Leadership doesn’t grow from a steady state but through a continuous analysis over yourself and your organisation: asking yourself and knowing how to ask the correct questions is a fundamental tool to be able to make correct diagnoses of the state of your situation as a manager and encourage those who work with us to build meaningful and shared answers.
Only with this cycle you can achieve and enforce the right positioning of actions, thoughts, plans and finally of personal leadership.
Often in our analyses we have, however, the tendency not to want to raise potentially “uncomfortable” issues or that can alter the balance: it is precisely these types that allow but to “perturb” the situation and move the team and ourselves to a situation of greater performance.
What to analyse then? This time we go through a simple task of dealing with three areas: efficiency, focus and priorities
Being effective leveraging differences
First of all, let’s ask ourselves how we can work more effectively knowing that in any case we start from a situation of inhomogeneity on a personal level.

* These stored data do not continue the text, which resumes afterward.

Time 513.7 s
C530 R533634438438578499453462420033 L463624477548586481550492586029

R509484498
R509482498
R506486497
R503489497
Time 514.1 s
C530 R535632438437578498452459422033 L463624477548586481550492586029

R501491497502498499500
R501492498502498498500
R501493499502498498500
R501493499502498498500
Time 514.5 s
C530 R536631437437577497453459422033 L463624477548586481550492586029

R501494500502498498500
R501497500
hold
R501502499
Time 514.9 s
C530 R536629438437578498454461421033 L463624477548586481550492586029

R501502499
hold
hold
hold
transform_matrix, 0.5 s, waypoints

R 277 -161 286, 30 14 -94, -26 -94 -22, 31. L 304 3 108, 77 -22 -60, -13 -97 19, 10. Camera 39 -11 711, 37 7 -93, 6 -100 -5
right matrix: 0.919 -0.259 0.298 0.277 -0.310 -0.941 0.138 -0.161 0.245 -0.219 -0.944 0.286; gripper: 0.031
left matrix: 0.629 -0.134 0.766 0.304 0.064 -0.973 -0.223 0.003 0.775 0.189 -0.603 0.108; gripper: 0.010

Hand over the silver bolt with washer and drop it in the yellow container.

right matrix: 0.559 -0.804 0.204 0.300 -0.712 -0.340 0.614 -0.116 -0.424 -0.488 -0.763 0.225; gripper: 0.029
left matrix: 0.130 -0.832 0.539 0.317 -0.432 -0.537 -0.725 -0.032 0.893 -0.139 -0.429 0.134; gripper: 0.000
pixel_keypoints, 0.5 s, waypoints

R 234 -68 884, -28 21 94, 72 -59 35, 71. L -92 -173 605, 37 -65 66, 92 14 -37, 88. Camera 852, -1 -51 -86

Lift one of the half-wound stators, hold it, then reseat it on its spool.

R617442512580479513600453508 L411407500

Each of the team members, including managers, is the result of their own professional history that has defined different aspects and skills. This “functional diversity”, if properly valued, is also what makes the team highly efficient, like in a dance, every movement of every participant must be calibrated to avoid disharmony. The danger to always keep in mind is that greatly amplifying one component over the others, will shift the balance in an uncontrolled manner. Much different if you consciously decide it and be able to control it.
Focus: eat the elephant spoon by spoon (no elephants were armed for this article)
The second area is related to the ability to focus.
No team or work group is able to tackle all the problems at the same time, it is therefore necessary to make choices to concentrate the available energies. Be aware that fully exploring the range of what can stimulate the different aspects of discussion but can be too large to achieve.
Some of the questions on which it is useful to focus our energies are:
- Where are we directing our attention?
- What do we have to say no to (these could be things that don’t add value, that serve as a distraction rather the ones that are really not important, …)
- Which areas to focus on to raise the bar on ongoing tasks or become more selective?
Once you have the answer, do a sanity check to understand whether those are functional to achieve the results you expect or need to be rebalanced.
Prioritise and move forward
From this clearly follows the third area of examination that relates to priorities: let’s ask ourselves how we can improve the definition and management of the urgency for the tasks in front of us.
Whether you are dealing with daily work, a project or a resource management activity, it is essential to plan what is going on, it becomes more or less urgent or functional to the optimisation of other activities. Improving the definition of priorities can be for some teams an antidote to being overwhelmed and, even for those who are not in this extreme situation, a way to begin to recompose the pressures they suffer. Ask yourself:
- Are particularities in the sequence and urgency levels of your organisation’s tasks?
- How to compensate for the variable and unplanned component of each of the members of your team?
- How does the change modify the rest of priorities?